In October 2019, Canadian label Artoffact started a crowdfunding campaign in order to obtain the album licenses and to re-release the album on vinyl on May 4, 2020.

===Singles===
The release of the "Millennium" single preceded the release of the album. The single contains three remixes of the title song. Non-album track "Transtime" uses a sample from the song "Home Computer" which was released by German electronic music band Kraftwerk on their 1981 album Computer World. "Transtime" is also featured on the compilation album Monument. The video clip that was shot for the track "Millennium" was filmed in Seattle and Chicago.
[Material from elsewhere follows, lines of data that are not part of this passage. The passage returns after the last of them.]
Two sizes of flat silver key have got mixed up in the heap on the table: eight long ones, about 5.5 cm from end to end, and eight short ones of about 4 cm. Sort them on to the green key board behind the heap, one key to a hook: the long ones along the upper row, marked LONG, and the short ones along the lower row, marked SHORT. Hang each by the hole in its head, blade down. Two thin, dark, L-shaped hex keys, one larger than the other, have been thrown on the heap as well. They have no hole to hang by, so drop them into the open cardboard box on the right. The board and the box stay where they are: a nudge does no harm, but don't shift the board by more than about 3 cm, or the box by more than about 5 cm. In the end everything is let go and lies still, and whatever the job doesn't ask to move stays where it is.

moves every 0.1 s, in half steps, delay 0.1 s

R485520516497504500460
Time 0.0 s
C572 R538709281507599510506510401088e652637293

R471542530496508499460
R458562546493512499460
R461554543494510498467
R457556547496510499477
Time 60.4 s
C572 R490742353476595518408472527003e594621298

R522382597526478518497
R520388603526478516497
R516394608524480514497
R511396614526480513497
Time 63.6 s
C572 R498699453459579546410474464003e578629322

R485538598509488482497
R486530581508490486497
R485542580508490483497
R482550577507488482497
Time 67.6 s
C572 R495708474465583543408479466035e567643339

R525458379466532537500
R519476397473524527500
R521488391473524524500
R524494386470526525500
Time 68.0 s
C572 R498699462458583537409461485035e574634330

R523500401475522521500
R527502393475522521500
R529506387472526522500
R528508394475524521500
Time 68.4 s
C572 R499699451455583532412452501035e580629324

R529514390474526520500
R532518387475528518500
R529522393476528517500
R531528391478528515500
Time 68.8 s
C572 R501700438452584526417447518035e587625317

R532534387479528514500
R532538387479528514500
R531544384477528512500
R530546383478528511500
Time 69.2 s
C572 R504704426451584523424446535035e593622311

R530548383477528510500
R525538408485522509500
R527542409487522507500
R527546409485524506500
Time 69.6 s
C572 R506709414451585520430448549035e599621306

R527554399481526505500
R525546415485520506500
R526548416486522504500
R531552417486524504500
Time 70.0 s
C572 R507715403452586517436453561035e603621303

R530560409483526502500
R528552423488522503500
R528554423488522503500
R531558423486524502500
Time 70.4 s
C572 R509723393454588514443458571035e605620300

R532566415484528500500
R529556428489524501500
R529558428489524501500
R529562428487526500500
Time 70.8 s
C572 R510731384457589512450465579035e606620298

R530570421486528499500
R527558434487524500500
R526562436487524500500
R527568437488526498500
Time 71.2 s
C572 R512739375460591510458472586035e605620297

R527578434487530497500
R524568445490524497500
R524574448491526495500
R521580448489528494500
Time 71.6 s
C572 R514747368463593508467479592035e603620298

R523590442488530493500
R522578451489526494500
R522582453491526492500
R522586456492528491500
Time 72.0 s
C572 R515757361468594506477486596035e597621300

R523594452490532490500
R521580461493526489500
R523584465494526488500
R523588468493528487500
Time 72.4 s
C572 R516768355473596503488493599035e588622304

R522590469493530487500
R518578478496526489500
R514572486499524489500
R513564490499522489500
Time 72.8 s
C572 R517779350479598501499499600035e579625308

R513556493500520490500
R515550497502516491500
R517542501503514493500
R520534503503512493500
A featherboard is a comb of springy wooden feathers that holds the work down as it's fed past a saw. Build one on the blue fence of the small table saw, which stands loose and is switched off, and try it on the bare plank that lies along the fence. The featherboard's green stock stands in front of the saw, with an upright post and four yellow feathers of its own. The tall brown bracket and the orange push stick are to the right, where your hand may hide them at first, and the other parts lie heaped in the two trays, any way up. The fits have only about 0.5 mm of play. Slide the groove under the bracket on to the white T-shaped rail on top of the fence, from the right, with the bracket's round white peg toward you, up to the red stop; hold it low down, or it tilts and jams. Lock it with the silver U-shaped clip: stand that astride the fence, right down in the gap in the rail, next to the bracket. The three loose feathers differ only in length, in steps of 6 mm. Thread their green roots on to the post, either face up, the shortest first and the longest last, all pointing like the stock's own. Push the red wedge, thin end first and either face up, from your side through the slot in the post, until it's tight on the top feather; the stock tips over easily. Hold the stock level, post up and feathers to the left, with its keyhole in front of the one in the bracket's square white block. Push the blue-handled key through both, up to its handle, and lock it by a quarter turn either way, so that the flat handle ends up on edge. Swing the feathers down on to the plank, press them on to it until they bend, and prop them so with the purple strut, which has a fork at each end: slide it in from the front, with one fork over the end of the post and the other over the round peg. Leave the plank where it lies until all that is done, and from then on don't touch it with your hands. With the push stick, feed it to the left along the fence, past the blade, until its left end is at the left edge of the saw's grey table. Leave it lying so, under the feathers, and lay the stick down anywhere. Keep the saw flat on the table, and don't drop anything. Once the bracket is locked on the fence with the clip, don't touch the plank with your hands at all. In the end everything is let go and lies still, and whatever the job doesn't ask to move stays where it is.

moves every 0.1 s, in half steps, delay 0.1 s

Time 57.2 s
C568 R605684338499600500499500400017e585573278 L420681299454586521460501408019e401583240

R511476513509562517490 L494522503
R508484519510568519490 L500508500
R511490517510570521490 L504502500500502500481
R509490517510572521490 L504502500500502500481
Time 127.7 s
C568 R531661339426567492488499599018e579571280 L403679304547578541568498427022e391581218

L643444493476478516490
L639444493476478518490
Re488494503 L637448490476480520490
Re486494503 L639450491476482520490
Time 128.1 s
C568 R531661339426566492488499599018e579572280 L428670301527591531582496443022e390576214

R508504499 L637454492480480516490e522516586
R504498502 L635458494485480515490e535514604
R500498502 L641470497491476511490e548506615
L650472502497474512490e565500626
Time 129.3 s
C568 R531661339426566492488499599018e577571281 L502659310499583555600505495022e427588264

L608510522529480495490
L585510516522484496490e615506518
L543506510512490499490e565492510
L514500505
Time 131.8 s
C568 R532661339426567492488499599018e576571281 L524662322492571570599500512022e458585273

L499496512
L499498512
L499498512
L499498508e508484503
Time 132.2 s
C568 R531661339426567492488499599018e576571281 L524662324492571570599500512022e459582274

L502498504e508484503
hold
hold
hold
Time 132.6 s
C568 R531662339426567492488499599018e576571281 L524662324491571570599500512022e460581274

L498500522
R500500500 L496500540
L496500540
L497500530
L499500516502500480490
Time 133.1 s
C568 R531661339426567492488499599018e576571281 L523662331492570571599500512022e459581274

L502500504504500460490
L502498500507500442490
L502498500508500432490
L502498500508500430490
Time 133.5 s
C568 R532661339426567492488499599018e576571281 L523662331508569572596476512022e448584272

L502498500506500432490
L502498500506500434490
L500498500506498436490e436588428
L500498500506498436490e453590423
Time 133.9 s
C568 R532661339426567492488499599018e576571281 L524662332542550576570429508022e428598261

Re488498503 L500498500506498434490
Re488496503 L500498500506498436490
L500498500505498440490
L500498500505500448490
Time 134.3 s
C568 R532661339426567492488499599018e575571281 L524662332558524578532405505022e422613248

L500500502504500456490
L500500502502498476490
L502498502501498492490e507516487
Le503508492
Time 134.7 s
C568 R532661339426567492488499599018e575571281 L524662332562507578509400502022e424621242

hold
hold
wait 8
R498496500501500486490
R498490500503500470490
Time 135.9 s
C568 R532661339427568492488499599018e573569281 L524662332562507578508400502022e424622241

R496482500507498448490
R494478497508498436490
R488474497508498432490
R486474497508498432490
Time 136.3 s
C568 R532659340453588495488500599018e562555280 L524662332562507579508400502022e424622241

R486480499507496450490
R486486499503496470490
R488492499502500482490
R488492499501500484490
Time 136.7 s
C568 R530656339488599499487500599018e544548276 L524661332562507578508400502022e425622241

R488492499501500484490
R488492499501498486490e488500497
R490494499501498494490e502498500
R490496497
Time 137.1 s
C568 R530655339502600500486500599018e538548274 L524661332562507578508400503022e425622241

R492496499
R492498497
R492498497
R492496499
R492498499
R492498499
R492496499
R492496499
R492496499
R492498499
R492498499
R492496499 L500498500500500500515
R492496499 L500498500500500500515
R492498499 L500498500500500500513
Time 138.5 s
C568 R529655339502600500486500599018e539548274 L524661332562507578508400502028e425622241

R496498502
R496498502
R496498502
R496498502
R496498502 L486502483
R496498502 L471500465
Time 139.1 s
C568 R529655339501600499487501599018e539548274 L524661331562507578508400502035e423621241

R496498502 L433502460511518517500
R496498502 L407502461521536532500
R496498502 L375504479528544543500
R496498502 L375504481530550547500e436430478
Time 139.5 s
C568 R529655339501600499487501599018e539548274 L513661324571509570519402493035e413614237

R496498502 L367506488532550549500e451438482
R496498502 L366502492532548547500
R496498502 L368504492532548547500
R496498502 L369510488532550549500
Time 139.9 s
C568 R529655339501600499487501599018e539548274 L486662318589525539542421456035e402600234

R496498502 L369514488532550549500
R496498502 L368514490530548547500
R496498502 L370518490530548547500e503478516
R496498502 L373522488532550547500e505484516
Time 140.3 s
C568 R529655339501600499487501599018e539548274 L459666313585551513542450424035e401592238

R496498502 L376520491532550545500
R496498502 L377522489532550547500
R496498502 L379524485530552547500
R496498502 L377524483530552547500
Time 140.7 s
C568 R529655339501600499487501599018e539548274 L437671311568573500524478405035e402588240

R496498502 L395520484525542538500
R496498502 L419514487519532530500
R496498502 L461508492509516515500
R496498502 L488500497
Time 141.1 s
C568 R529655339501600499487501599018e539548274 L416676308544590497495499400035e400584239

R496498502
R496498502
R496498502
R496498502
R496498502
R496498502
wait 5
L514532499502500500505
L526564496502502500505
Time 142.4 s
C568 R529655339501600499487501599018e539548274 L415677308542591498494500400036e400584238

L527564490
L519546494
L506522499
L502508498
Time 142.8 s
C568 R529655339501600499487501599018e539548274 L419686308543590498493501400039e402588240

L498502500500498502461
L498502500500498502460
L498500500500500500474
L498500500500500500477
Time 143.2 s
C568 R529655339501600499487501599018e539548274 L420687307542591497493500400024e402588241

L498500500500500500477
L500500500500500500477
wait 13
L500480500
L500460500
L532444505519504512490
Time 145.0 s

The second single, "Surface Patterns", features three remixes of the title track and non-album track "Internal Combustion". The cardboard case is mislabeled "Suface Patterns" on the spine.

===Lyrics===
"Millennium" is the first album of the band that includes the lyrics. Singer Bill Leeb admitted to being shy about printing the lyrics originally: "They're kind of personal, and I always felt like I never wanted to see my lyrics in print because I thought maybe out of context they'd just not have the same impact." Having had the vocals "put back in the mix" in past releases, Leeb said, "this time I felt pretty confident about them as far as being really representative of what my head space was at, of where we were at with the band, of our approach and outlook."

==Track listing==

| No. | Title | Writer(s) | Length |
|---|---|---|---|
| 1. | "Vigilante" |  | 6:28 |
| 2. | "Millennium" |  | 6:10 |
| 3. | "Liquid Separation" |  | 5:05 |
| 4. | "Search and Destroy" |  | 6:30 |
| 5. | "Surface Patterns" |  | 5:36 |
| 6. | "Victim of a Criminal" (feat. Che the Minister of Defense) | Leeb, Fulber, David Hansen | 6:32 |
| 7. | "Division of Mind" |  | 5:47 |
| 8. | "This Faith" |  | 6:12 |
| 9. | "Plasma Springs" |  | 6:20 |
| 10. | "Sex Offender" |  | 8:13 |

2007 re-issue disc two
| No. | Title | Length |
|---|---|---|
| 1. | "Surface Patterns (Surveillance Remix)" | 5:53 |
| 2. | "Surface Patterns (Chemical Cauldron Remix)" | 7:38 |
| 3. | "Internal Combustion" | 5:37 |
| 4. | "Surface Patterns (Scarification Remix)" | 4:35 |
| 5. | "Millennium (1000 Years of Decay Remix)" | 6:19 |
| 6. | "Millennium (Left in Ruins Remix)" | 7:50 |
| 7. | "Transtime" | 5:58 |
| 8. | "Millennium (Until Death Remix)" | 4:43 |
| Total length: |  | 48:33 |

==Personnel==

===Front Line Assembly===
- Bill Leeb – keyboards, vocals
- Rhys Fulber – keyboards, programming

===Additional musicians===
- Devin Townsend – guitar (1, 7, 10)
- Don Harrison – guitar (4, 9)
- Che the Minister of Defense – vocals (6)

===Technical personnel===
- Greg Reely – engineering, mixing
- Delwyn Brooks – assistant engineering
- Brian Gardner – mastering
- Dave McKean – design, illustration, photography

==Chart positions and awards==
===Chart positions===

| Chart (1994) | Peak position |
|---|---|
| Swedish Albums (Sverigetopplistan) | 31 |

===Awards===
Millennium was nominated for the Juno Awards of 1995 in the category Best Hard Rock Album.